Background: Nonsurgical treatment in uncomplicated appendicitis is in many cases a reasonable option, despite the sparsity of robust, easy access, externally validated and multimodally informed clinical decision support systems (CDSS). Developed by OpenAI, the Generative Pre trained Transformer 3.5 model (GPT 3), may provide enhanced decision support for surgeons in less certain appendicitis cases or those posing a higher risk for (relative) operative contra indications. Our objective was to determine whether GPT 3.5, when provided high throughput clinical, laboratory and radiological text based information will come to similar clinical decisions as a machine learning model and a board certified surgeon (reference standard) in decision making for appendectomy versus conservative treatment.

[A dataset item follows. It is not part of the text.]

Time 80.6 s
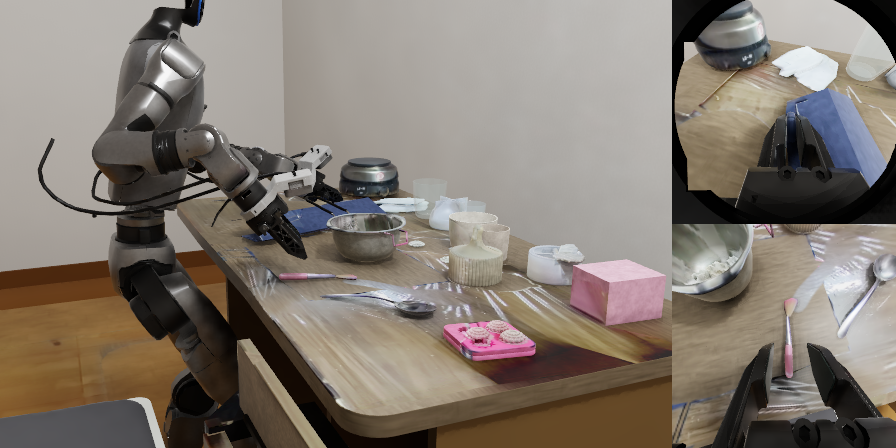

Methods: In this cohort study we randomly collected patients presenting at the Emergency Department (ED) of two German hospitals (GFO, Troisdorf and University Hospital Cologne) with right abdominal pain between October 2022 and October 2023. Statistical analysis was performed using R, version 3.6.2, on RStudio, version 2023.03.0+386. Overall agreement between GPT 3.5 output and the reference standard was assessed by means of inter observer kappa values as well as accuracy, sensitivity, specificity, positive and negative predictive value with the “Caret” and “irr” package. Statistical significance was defined as p < 0.05.
Results: There was agreement between surgeon decision and GPT 3.5 in 102 of 113 cases and all cases where the surgeon decided upon conservative treatment were correctly classified by GPT 3.5. The estimated model training accuracy was 83.3 % (95% CI: 74.0, 90.4), while the validation accuracy for the model was 87.0 % (95% CI: 66.4, 97.2). This in comparison to the GPT 3.5 accuracy of 90.3% (95% CI: 83.2, 95.0), which did not perform significantly better in comparison to the machine learning model (P = 0.21).
Conclusions: This to our knowledge first “intended use” for surgical treatment GPT 3.5 study comparing surgical decision making versus algorithm found a high degree of agreement between board certified surgeons and GPT 3.5 for surgical decision making in patients presenting to the emergency department with lower abdominal pain.